Much of the business intelligence (BI) domain is stuck in the 2000s, not yet embracing the advancements and capabilities of data science. But today, companies want to progress from business logic analysis to AI-driven analytics that can identify patterns that are hard to see in a dashboard or spreadsheet.

To start leveraging their BI data and make the leap to AI predictions, companies should consider these steps toward maximizing their data and their team’s potential.

1. Start with the question in mind. Focus on which business needles you want to move and have a concrete understanding of how you’ll use the model’s predictions to make that happen. If a customer hasn’t purchased something recently, it’s important to incentivize them to do so, but finding the right combination of incentive and channel can be tricky. This is a problem that AI can help solve. For example, data analysts can employ a predictive model-based scoring system to automate the identification of customers who may respond to a bigger discount and be retained longer. That capability means you can predict and shape future customer outcomes with a deeper understanding of what makes each customer come back.

2. Don’t stress about “perfect” data. A new data project can require weeks of validation and data preprocessing. If you have business analysts on your team who employ tools like Looker and Tableau, you probably have plenty of data for them to analyze. You don’t need to make sure every data point is accounted for. You can use the data you already have to create predictive analytics. How? Use your BI-ready data, which means the data is already in a state in which you can drive classic analytics, and select a predictive analytics solution that automates time-consuming data preparation to create an AI-ready dataset. It could save you months of data preprocessing—before any feature engineering can take place and a single model is created.

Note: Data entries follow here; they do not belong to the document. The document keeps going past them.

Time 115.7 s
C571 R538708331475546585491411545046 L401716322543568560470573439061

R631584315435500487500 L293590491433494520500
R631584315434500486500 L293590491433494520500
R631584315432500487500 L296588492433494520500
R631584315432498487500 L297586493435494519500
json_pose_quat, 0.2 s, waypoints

3. Design A/B tests to validate the accuracy of predictions. An A/B test is one of the fastest ways to try out new changes and approaches like predictive modeling, and it can give significant results with a relatively small sample size. Once a model has been developed, the effects of using it should be tested against a control group that’s handled with your business-as-usual methods, such as business rules you may have been using to determine offers provided to customers. If you don’t test how the model integrates into your business processes and compare its impact to a control group, then you don’t know for sure if the model will produce your desired business outcomes.

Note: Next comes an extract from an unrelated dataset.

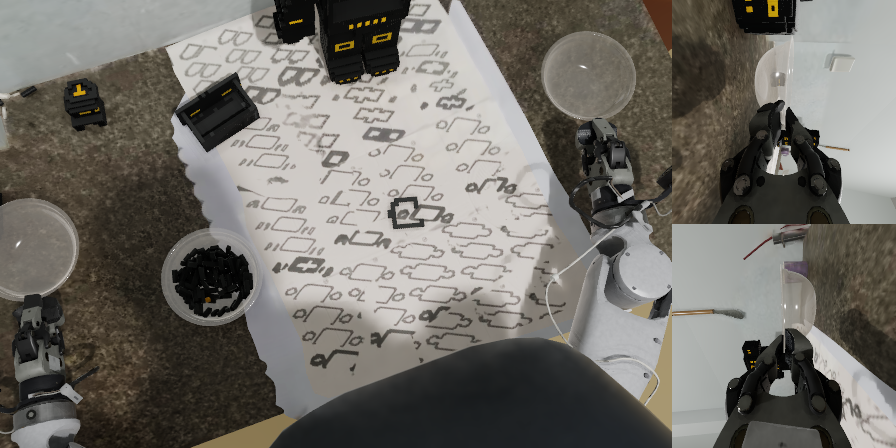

4. Enrich the data you have. Your internal transaction and customer data is an ideal starting point for predictive analytics. Although it’s not necessary, some businesses also benefit from enriching their data with external data sources, such as weather, holiday and public health data. Automating that enrichment is one of the fastest ways to ensure additional data streams continually add value to your models’ accuracy and usefulness.

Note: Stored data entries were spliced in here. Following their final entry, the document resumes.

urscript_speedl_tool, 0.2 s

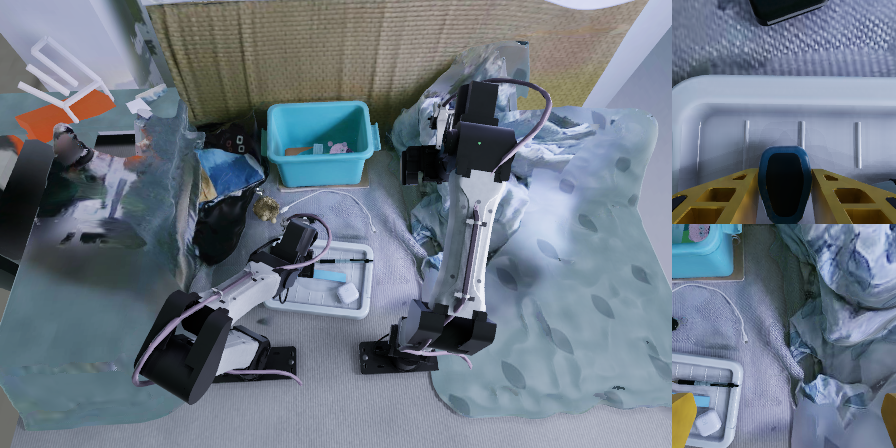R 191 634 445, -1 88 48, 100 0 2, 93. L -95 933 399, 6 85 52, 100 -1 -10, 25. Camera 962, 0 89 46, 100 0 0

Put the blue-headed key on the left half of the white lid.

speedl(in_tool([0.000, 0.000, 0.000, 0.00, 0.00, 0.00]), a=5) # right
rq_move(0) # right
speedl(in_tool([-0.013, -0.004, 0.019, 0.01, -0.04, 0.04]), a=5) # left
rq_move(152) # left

5. Plan for model monitoring and retraining. There’s a common misconception that machine learning models become better over time completely on their own. The opposite is actually true—models typically have a short shelf life. They’ll work great for a while, but their performance will change over time as your business enacts different strategies based on the models and as customer behaviors shift. Many companies that hire data scientists find that they also need dedicated machine learning operations (MLOps) teams who handle model implementation and ongoing model management. However, to save time and resources, automated solutions can monitor and retrain models so they continue to deliver high performance and business impact.

Predictive modeling has incredible potential for transformative business impact. One of the most powerful ways to make this shift is to make your BI data more useful. This approach will help add sophisticated capabilities without needing to spin up a completely new data science team.

If you can empower the BI team you know and trust, you can bring the impact of state-of-the-art data science methods to your business without adding more data science resources. Then, your company can build a bridge between BI and AI, automate data science processes and reap the rewards of predictive analytics.